O penúltimo ano de gestão do governador do Estado, Renato Casagrande (PSB), iniciou-se com o retorno do deputado estadual Tyago Hoffmann (PSB) ao front do Executivo, a partir da nomeação do parlamentar para ocupar a Secretaria de Estado da Saúde.

Chegado o Dia de Reis, que se aproxima do fim do ciclo natalino (mais especificamente no próximo domingo, dia 12), especialmente no viés da fé católica, eis que o tempo comum de Casagrande começa após as festividades e há interesse especial nas escolhas de percursos por um dos “apóstolos” do casagrandismo: o deputado federal Gilson Daniel (Podemos), que é presidente estadual do partido do qual é filiado.
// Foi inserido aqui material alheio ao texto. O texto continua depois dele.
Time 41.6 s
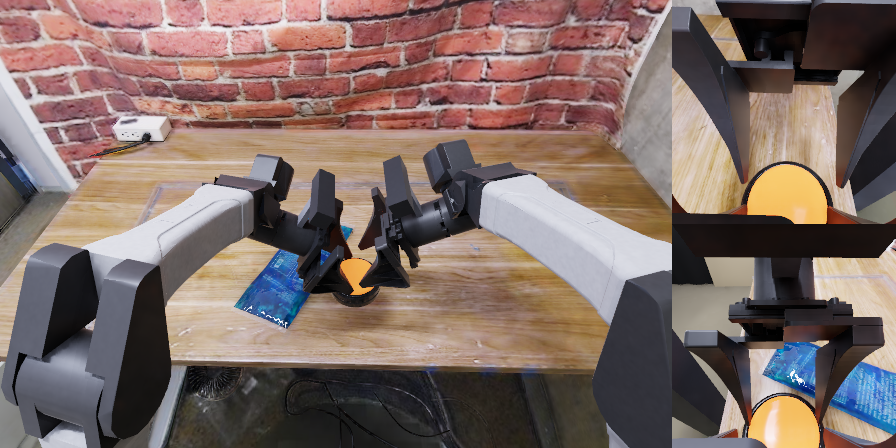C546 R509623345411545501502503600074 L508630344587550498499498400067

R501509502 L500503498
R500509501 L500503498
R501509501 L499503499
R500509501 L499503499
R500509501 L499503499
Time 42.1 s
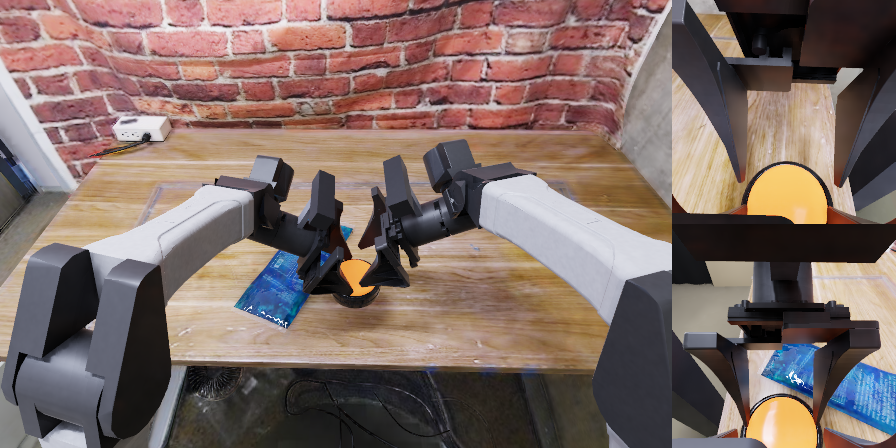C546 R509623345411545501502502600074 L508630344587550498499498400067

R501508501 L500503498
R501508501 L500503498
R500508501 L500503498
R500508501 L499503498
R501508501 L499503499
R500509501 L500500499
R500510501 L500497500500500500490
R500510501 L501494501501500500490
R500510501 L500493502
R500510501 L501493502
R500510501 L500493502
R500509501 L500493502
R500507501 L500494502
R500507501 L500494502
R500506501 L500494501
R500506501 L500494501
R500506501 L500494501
O que se viu, até o momento, foi que a partilha do governo não atingiu ainda o núcleo dele, muito embora haja na gestão do Palácio Anchieta uma correligionária de Gilson, a secretária de Estado de Governo, Emanuela Pedroso (Podemos).
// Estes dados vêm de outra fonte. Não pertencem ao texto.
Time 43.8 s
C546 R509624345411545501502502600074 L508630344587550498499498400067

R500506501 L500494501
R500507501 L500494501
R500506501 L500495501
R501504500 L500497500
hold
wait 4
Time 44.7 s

Como destacado por Casagrande, o governador diz saber “compartilhar” na política, mas a reclamação geral de muitos aliados é de ausência de pão e peixe entre aqueles que estão ao lado da maior liderança política do Espírito Santo, havendo, na visão deles, a predileção pelo núcleo do PSB.
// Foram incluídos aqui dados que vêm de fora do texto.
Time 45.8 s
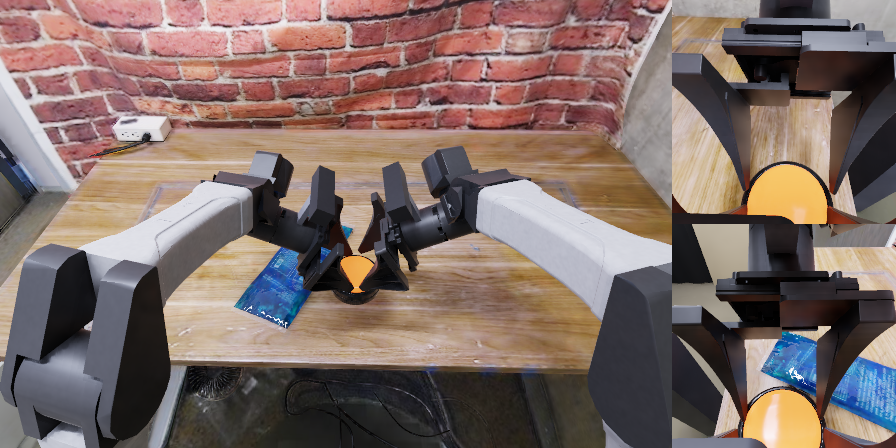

Gilson, assim que deixou a Prefeitura de Viana, em 2020, foi nomeado no governo do Estado, se transformou em um dos nomes mais poderosos na caserna palaciana e foi eleito com sobras, em 2022. Seguiu pregando a palavra casagrandista, mas talvez não haja o mesmo entusiasmo de outrora. O momento, visando 2026, possivelmente seja outro e há mais narrativas a serem desdobradas.

As tendências nacionais – e internacionais – demonstram que o centro e a centro-direita possuem maiores chances de triunfos. Logo, estaria o deputado federal propenso a se unir com grupo que incluísse, para a batalha estadual, o PDT, de Sergio Vidigal, que tem ligações com a esquerda? Ou isso só aconteceria mediante reformulação e criação de espaço para ele no governo do Estado? Ou, quem sabe, seja tempo de batalhar por mais protagonismo para si?

Frequentemente, o presidente estadual do Podemos vem sendo cortejado por alas mais do centro e da centro-direita, dentre elas o Republicanos e o Progressistas, que ensaiam voos solos, muito embora Casagrande busque manter o segundo partido citado sob suas asas, bem como o deputado federal e sua claque.

Gilson, diga-se de passagem, segue com boas relações com o Palácio Anchieta, mas o andamento de 2025, as definições de prioridades e as formações de bunkers eleitorais para o movimento de 2026 podem servir para indicar mudanças de percursos.

O deputado federal, inegavelmente, é uma peça do centro que pode fazer a diferença no processo eleitoral que se avizinha.